So putsch just means, it's German, it means kind of like a revolution or a violent revolution, trying to take over a country violently, and Hitler, you can actually see Hitler in this photo here, which was taken about the time of the Beer House Putsch in about 1923 with some of his old army friends, they were drinking in the beer hall, that's why it's called the Beer Hall Putsch, and they said, we should take over and we should be in charge of Germany.

The political leaders are doing a terrible job.

They're doing an awful job.

Look at what the bad state our country is in.

We deserve to be great.

We will take over.

And so they marched to the government building and they tried to take over.

The only problem was, this Beer Hall Putsch was not very successful.

The government already knew about this.

The army was there, and when they marched towards them, the army shot the person next to Hitler, in fact, he was killed.

They used their weapons and it was quickly put down and they were all arrested.

And so, this, in this picture, you can see all of these men were arrested, and Hitler was arrested and put in prison.

While he was in prison, he wrote one of the most influential books of all time, and that book was called Mein Kampf or My Struggle.

Here's a picture of it here.

He wrote it while he was in prison, and it put down all of his ideas and all of his beliefs.

So what are some of those ideas and beliefs that Hitler had?

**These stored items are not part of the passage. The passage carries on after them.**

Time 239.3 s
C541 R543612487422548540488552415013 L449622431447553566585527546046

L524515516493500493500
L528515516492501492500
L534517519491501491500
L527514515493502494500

Let's take a closer look at some of the key points of Mein Kampf.

You might like to pause the video and jot these down.

I saw that some of you, like Noah, making amazing notes as you go through, that's an amazing skill.

So year six, in fact, let me just interrupt myself here.

Year six, I also teach, sometimes, 17- and 18-year-olds at A-Level, and I have to say, the work that's coming through, from what I'm seeing on Twitter that's being shared by your parents, the standard of work you are doing and the notes that you're taking are better than some of the 17- and 18-year-olds that I see and teach.

You're doing amazing work with your notes, so keep it up and keep writing down all of this information.

It's great work.

So let's go back to Mein Kampf and look at those key points.

The first thing is Hitler believed that there was a kind of race called the Aryan race.

It's roughly sort of like Scandinavian, so, it's kind of like blond hair, blue eyes, perfect eyesight, muscular, tall, and he thought that the Aryan race, people that looked like that, they were the master race, they were a genius race, they were better than other races.

This is, as you may have noticed, you might be going, gosh, that sounds really racist.

You're right, it is really racist, so Hitler was a racist.

He thought that some races were better than other races.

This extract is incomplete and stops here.